(WM, 26/10/2013) - Menipisnya bahan bakar fosil, meningkatnya harga minyak mentah dan masalah pemanasan global yang memprihatinkan menyebabkan perhatian dunia mengarah ke sumber energi terbarukan. Pada saat ini pemanfaatan biomassa lignoselulosa dapat memberikan jalur alternatif untuk dimanfaatkan sebagai bahan baku pembuatan bahan bakar dan produksi bahan-bahan kimia. Berdasarkan kesiapan bahan baku yang dipakai, bahan bakar dibedakan menjadi bahan bakar primer dan sekunder. Bahan bakar primer seperti kayu bakar dan lemak hewan digunakan secara langsung untuk pemanasan, memasak dan produksi listrik. Bahan bakar sekunder seperti biodiesel dan bioetanol terbagi menjadi tiga generasi, generasi pertama yang berasal dari bahan pangan sebagai bahan baku untuk produksi bahan bakar. Produksi bahan bakar generasi pertama ini mempunyai kerugian yaitu adanya batasan lingkungan dan ekonomi, karena seiring dengan meningkatnya produksi bahan bakar maka akan terjadi persaingan lahan yang digunakan antara produksi pangan dan kapasitas produksi bahan bakar. Persaingan ini menyebabkan situasi kekurangan bahan pangan yang parah, dimana lebih dari 800 juta jiwa di dunia sedang menderita masalah kelaparan dan gizi buruk. Berbeda dari generasi pertama, bahan bakar generasi kedua dihasilkan dari produk samping pertanian dan sisa-sisa dari perindustrian yang tidak bersaing dengan produksi bahan pangan. Yang terakhir adalah bahan bakar generasi ketiga yang berasal dari mikroalga, dimana perawatan mikroalga sendiri membutuhkan banyak biaya serta desain proses yang efektif untuk mendukung perkembangbiakan mikroalga. Generasi ketiga masih sangat sulit diterapkan di Indonesia. Hal tersebut melatarbelakangi Jindrayani Nyoo Putro, mahasiswi Universitas Katolik Widya Mandala Surabaya untuk membuat penelitian mengenai pemanfaatan kulit kacang sebagai sumber bahan baku baru untuk produksi intermediate Bahan Bakar Bio-Jet. “Insiprasi saya untuk melakukan penelitian lebih dalam tentang kulit kacang muncul ketika saya sedang makan gado – gado. Saya pikir akan sayang sekali kalau kacang yang menjadi bahan dasar bumbu makanan ini, kulitnya dibuang percuma,” ujarnya sambil terbahak.

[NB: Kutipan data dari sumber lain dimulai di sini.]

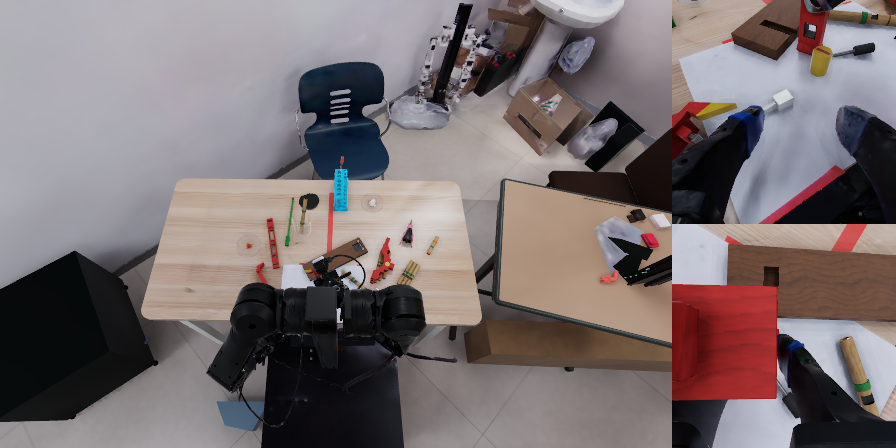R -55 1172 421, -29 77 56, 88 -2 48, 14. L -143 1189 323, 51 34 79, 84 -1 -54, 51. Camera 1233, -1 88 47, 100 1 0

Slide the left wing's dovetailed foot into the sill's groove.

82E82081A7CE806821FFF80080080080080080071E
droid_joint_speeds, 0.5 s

Dengan modal dasar pengetahuan bahwa lignoselulosa yang terkandung dalam kulit kacang menarik perhatian para peneliti didunia untuk dijadikan bahan dasar bio jet fuel, maka Jindra melakukan penelitian lanjutan tentang kulit kacang ini. “Lignoselulosa ini bersifat carbon neutral, bahan ini sama sekali tidak memberikan efek buruk terhadap lingkungan tetapi mampu mengatasi masalah efek gas rumah kaca. Sintesa Lignoselulosa hanya mengambil energi dari matahari, karbondioksida (CO2) dan air (H2O) dari lingkungan, bahkan melepas oksigen (O2) yang berguna untuk kehidupan mahkluk lainnya,” ungkap Jindra yang lebih suka menghabiskan waktu luangnya di laboratorium kampus untuk melakukan penelitian. Penelitian tentang kulit kacang ini berhasil membawa Jindra ke kancah Internasional. Jindra memenangi ajang Tokyo Tech Indonesian Commitment Awards 2013 (TICA) dalam bidang Applied Science and Engineering. “Saya tidak memiliki ekspektasi untuk meraih kemenangan, karena kompetitor juga hebat – hebat. Namun, Puji Tuhan, saya bisa memenangi kompetisi TICA dan tanggal 6 - 11 November 2013 nanti saya berada di Jepang untuk mempresentasikan hasil penelitian ini,” pungkas anak sulung dari empat bersaudara ini.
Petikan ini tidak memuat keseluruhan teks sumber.